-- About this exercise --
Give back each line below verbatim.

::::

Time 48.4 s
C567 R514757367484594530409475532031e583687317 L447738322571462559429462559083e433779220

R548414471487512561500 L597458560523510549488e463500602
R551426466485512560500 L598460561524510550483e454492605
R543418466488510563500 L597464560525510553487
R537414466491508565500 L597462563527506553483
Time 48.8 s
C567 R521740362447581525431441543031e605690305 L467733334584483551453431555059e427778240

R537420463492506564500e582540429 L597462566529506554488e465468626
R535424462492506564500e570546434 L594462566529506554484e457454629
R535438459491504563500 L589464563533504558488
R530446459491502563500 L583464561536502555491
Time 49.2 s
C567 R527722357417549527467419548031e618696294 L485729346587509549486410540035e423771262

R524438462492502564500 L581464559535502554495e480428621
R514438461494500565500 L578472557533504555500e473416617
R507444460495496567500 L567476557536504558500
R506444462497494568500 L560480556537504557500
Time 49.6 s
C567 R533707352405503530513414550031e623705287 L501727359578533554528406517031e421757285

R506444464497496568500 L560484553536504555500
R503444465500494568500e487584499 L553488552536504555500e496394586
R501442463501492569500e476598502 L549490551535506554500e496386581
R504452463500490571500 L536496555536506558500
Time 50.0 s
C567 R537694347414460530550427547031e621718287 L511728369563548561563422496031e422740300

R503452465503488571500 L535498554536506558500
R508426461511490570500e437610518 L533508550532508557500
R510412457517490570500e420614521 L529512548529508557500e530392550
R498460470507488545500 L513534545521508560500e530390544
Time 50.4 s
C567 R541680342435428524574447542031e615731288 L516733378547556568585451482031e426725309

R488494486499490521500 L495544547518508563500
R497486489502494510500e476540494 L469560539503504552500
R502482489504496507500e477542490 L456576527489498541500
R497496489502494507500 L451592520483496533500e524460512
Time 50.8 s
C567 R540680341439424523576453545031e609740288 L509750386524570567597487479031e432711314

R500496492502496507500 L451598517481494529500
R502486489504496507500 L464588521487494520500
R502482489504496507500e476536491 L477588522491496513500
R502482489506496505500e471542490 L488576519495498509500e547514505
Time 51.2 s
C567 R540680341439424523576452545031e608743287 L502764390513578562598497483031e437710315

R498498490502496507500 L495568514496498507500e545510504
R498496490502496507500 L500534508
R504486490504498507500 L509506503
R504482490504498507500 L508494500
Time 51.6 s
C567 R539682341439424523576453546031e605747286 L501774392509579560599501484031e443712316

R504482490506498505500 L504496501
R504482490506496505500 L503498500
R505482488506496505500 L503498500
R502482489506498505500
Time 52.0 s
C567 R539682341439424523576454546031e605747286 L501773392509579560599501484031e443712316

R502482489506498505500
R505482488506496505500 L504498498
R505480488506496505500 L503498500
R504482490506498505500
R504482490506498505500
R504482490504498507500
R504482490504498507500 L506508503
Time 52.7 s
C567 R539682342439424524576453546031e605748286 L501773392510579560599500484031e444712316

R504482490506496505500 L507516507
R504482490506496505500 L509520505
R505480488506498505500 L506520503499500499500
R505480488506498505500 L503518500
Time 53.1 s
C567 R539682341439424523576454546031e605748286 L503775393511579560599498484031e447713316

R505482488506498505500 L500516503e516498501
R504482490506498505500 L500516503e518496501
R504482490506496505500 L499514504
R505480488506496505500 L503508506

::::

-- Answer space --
Time 48.4 s
C567 R514757367484594530409475532031e583687317 L447738322571462559429462559083e433779220

R548414471487512561500 L597458560523510549488e463500602
R551426466485512560500 L598460561524510550483e454492605
R543418466488510563500 L597464560525510553487
R537414466491508565500 L597462563527506553483
Time 48.8 s
C567 R521740362447581525431441543031e605690305 L467733334584483551453431555059e427778240

R537420463492506564500e582540429 L597462566529506554488e465468626
R535424462492506564500e570546434 L594462566529506554484e457454629
R535438459491504563500 L589464563533504558488
R530446459491502563500 L583464561536502555491
Time 49.2 s
C567 R527722357417549527467419548031e618696294 L485729346587509549486410540035e423771262

R524438462492502564500 L581464559535502554495e480428621
R514438461494500565500 L578472557533504555500e473416617
R507444460495496567500 L567476557536504558500
R506444462497494568500 L560480556537504557500
Time 49.6 s
C567 R533707352405503530513414550031e623705287 L501727359578533554528406517031e421757285

R506444464497496568500 L560484553536504555500
R503444465500494568500e487584499 L553488552536504555500e496394586
R501442463501492569500e476598502 L549490551535506554500e496386581
R504452463500490571500 L536496555536506558500
Time 50.0 s
C567 R537694347414460530550427547031e621718287 L511728369563548561563422496031e422740300

R503452465503488571500 L535498554536506558500
R508426461511490570500e437610518 L533508550532508557500
R510412457517490570500e420614521 L529512548529508557500e530392550
R498460470507488545500 L513534545521508560500e530390544
Time 50.4 s
C567 R541680342435428524574447542031e615731288 L516733378547556568585451482031e426725309

R488494486499490521500 L495544547518508563500
R497486489502494510500e476540494 L469560539503504552500
R502482489504496507500e477542490 L456576527489498541500
R497496489502494507500 L451592520483496533500e524460512
Time 50.8 s
C567 R540680341439424523576453545031e609740288 L509750386524570567597487479031e432711314

R500496492502496507500 L451598517481494529500
R502486489504496507500 L464588521487494520500
R502482489504496507500e476536491 L477588522491496513500
R502482489506496505500e471542490 L488576519495498509500e547514505
Time 51.2 s
C567 R540680341439424523576452545031e608743287 L502764390513578562598497483031e437710315

R498498490502496507500 L495568514496498507500e545510504
R498496490502496507500 L500534508
R504486490504498507500 L509506503
R504482490504498507500 L508494500
Time 51.6 s
C567 R539682341439424523576453546031e605747286 L501774392509579560599501484031e443712316

R504482490506498505500 L504496501
R504482490506496505500 L503498500
R505482488506496505500 L503498500
R502482489506498505500
Time 52.0 s
C567 R539682341439424523576454546031e605747286 L501773392509579560599501484031e443712316

R502482489506498505500
R505482488506496505500 L504498498
R505480488506496505500 L503498500
R504482490506498505500
R504482490506498505500
R504482490504498507500
R504482490504498507500 L506508503
Time 52.7 s
C567 R539682342439424524576453546031e605748286 L501773392510579560599500484031e444712316

R504482490506496505500 L507516507
R504482490506496505500 L509520505
R505480488506498505500 L506520503499500499500
R505480488506498505500 L503518500
Time 53.1 s
C567 R539682341439424523576454546031e605748286 L503775393511579560599498484031e447713316

R505482488506498505500 L500516503e516498501
R504482490506498505500 L500516503e518496501
R504482490506496505500 L499514504
R505480488506496505500 L503508506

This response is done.